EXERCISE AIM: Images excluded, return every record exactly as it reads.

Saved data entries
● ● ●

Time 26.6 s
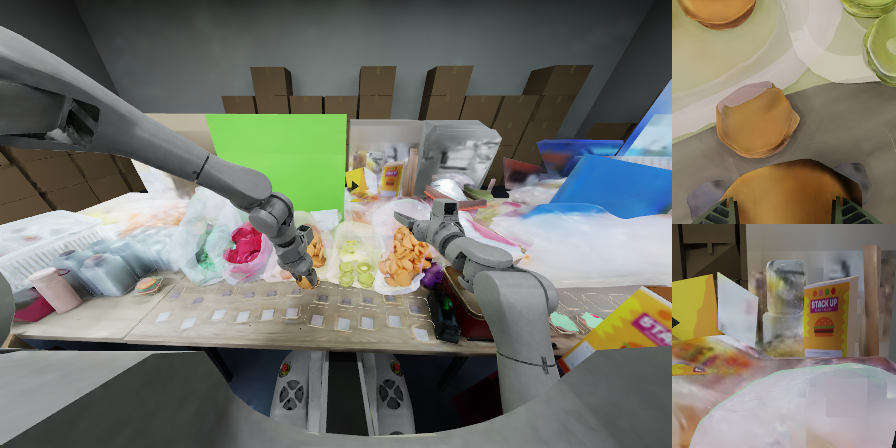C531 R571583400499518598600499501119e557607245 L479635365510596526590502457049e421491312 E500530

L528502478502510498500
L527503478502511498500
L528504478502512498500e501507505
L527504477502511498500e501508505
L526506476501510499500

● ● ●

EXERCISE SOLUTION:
Time 26.6 s
C531 R571583400499518598600499501119e557607245 L479635365510596526590502457049e421491312 E500530

L528502478502510498500
L527503478502511498500
L528504478502512498500e501507505
L527504477502511498500e501508505
L526506476501510499500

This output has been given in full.